Problem: Keycloak "ERR_TOO_MANY_REDIRECTS" Behind HAProxy

Keycloak “ERR_TOO_MANY_REDIRECTS” Behind HAProxy

Problem

The Keycloak administration console is not accessible from enxternal network when accessed through HAProxy, the browser returns ERR_TOO_MANY_REDIRECTS, preventing access to the application.

The issue can be reproduced using curl, which reveals an endless sequence of HTTP 301 redirects. Instead, the behavior indicates a reverse proxy configuration issue, most likely related to the communication between HAProxy and the backend service.

When accessed externally, the browser displayed:

ERR_TOO_MANY_REDIRECTS


Root Cause

HAProxy backend configuration:

server <redacted-server-name> <redacted-private-ip>:80 id 108

If the intended configuration is to forward requests with:

X-Forwarded-Proto: https
X-Forwarded-Port: 443

the question arises:

If HAProxy explicitly forwards the request as HTTPS on port 443, why is the backend server configured to use HTTP (port 80)?


Investigation

The browser reported “ERR_TOO_MANY_REDIRECTS”, which could also be reproduced using curl.

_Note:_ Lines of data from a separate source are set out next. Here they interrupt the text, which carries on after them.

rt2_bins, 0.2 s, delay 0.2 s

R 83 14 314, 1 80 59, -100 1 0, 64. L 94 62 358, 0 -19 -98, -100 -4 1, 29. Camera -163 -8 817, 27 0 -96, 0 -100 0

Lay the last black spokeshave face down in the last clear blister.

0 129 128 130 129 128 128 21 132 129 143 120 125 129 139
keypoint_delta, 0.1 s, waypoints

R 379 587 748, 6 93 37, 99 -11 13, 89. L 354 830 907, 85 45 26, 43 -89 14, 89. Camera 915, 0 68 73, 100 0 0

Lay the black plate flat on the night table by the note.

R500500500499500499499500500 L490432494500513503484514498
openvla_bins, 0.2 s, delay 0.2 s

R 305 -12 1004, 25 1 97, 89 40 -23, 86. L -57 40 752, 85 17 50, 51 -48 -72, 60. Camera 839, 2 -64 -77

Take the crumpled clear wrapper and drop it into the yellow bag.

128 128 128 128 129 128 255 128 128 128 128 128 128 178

curl -I https://<redacted-hostname>/admin/master/console/ -L

Output (excerpt):

HTTP/2 301
Server: Apache
Location: https://<redacted-hostname>/admin/master/console/

HTTP/2 301
Server: Apache
Location: https://<redacted-hostname>/admin/master/console/

HTTP/2 301
Server: Apache
Location: https://<redacted-hostname>/admin/master/console/

...

curl: (47) Maximum (50) redirects followed

Since direct access and authentication were working internally, as described, the issue did not initially appear to be caused by a UCS or Keycloak misconfiguration.

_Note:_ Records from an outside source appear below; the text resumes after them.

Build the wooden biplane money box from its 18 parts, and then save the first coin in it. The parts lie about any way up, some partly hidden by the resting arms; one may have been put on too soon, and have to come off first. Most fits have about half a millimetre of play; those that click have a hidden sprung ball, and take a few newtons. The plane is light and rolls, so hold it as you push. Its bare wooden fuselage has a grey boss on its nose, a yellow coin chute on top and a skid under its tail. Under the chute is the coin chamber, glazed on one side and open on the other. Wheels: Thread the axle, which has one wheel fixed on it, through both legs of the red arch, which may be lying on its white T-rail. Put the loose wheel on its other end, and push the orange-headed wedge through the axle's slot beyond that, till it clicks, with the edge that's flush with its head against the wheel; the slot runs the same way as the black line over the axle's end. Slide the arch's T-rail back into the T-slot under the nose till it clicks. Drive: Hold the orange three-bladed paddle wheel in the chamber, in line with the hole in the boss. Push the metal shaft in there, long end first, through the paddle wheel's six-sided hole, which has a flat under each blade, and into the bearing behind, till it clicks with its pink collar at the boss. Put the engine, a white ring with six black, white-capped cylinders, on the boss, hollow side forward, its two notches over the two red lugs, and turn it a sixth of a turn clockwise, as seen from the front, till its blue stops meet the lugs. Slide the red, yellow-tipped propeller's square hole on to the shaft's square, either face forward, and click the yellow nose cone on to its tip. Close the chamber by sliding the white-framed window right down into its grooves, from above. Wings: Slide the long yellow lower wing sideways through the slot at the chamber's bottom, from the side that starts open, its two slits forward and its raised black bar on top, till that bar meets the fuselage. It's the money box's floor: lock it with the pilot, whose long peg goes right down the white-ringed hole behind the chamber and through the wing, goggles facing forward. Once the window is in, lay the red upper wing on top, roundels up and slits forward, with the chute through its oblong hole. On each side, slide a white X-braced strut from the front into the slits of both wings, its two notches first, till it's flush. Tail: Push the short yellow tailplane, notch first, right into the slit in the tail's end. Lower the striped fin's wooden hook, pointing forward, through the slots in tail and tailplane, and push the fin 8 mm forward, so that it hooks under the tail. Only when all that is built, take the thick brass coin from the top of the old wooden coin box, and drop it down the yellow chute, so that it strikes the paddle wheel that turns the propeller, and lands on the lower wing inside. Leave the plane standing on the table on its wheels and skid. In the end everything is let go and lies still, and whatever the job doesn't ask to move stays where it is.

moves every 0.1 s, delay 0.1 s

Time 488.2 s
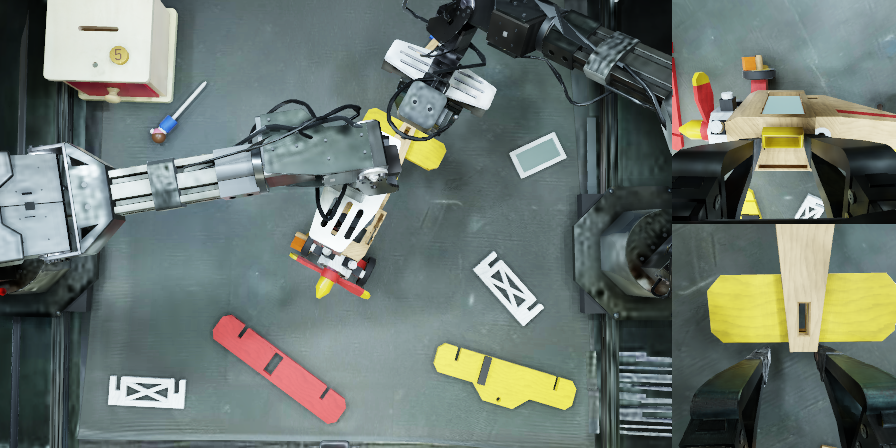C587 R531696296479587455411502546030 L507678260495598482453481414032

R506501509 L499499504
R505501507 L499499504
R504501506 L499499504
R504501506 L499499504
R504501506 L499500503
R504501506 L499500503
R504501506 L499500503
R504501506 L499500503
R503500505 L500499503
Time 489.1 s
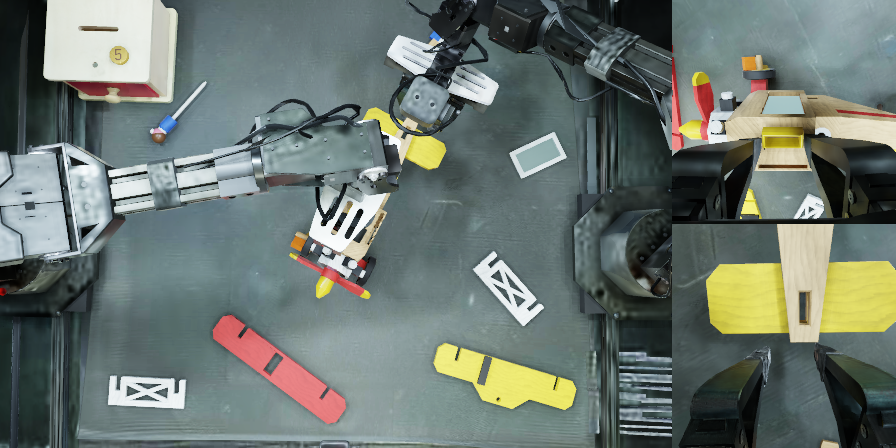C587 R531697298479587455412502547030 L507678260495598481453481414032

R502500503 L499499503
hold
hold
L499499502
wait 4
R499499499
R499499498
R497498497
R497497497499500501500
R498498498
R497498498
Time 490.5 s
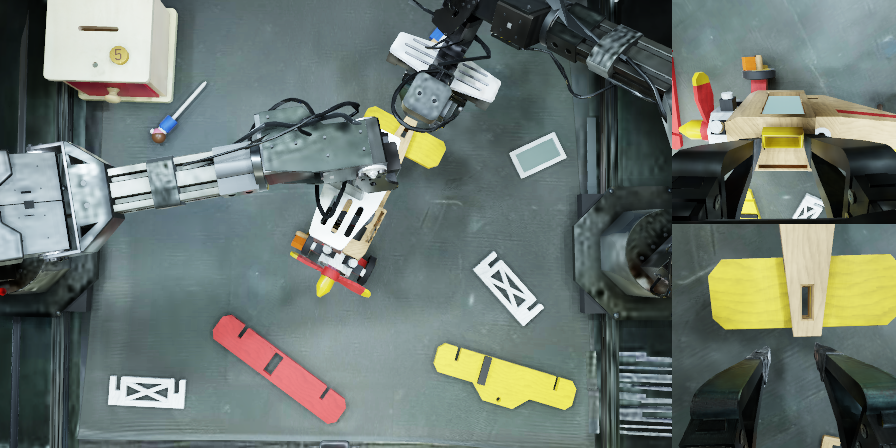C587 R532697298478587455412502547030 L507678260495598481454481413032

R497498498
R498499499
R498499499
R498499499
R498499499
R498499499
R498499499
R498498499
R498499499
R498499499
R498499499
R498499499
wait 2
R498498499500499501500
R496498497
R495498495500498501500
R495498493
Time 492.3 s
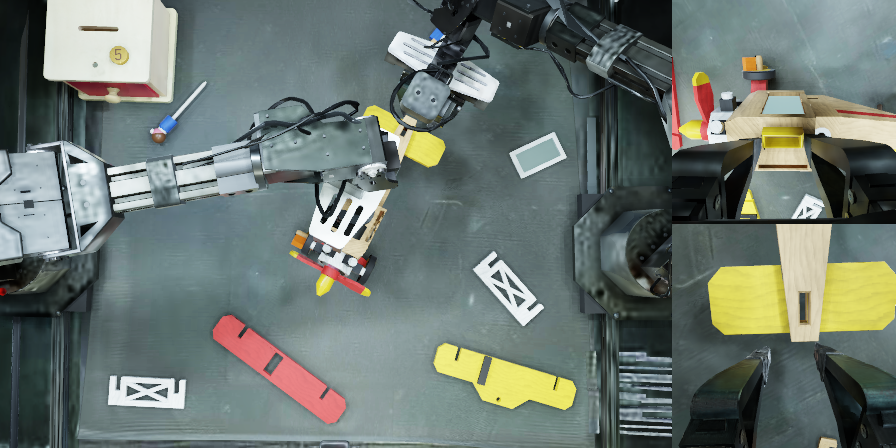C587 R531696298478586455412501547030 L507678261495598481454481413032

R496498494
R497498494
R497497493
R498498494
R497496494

Is it possible to configure the HAProxy backend to send the X-Forwarded-Proto header?

When performing the following test:

curl -I \
  -H "X-Forwarded-Proto: https" \
  https://<redacted-hostname>/admin/master/console/

the redirect loop no longer occurred.

Please verify the HAProxy backend configuration for the Keycloak service and ensure the forwarding headers are configured as follows:

backend keycloak_backend
    http-request set-header X-Forwarded-Proto https
    http-request set-header X-Forwarded-Port 443

    # Optional but recommended
    http-request set-header X-Forwarded-For %[src]

    server keycloak-backend <backend-ip>:443 ssl verify none

    # Alternatively, if the backend intentionally uses HTTP:
    # server keycloak-backend <backend-ip>:80

Please also verify the following UCR variable and provide its output:

ucr get apache2/force_https

HAProxy Configuration

The frontend already contained the following configuration:

http-request set-header X-Forwarded-Proto http if !https
http-request set-header X-Forwarded-Proto https if https

The backend was updated with the following directives:

http-request set-header X-Forwarded-Proto https
http-request set-header X-Forwarded-Port 443
http-request set-header X-Forwarded-For %[src]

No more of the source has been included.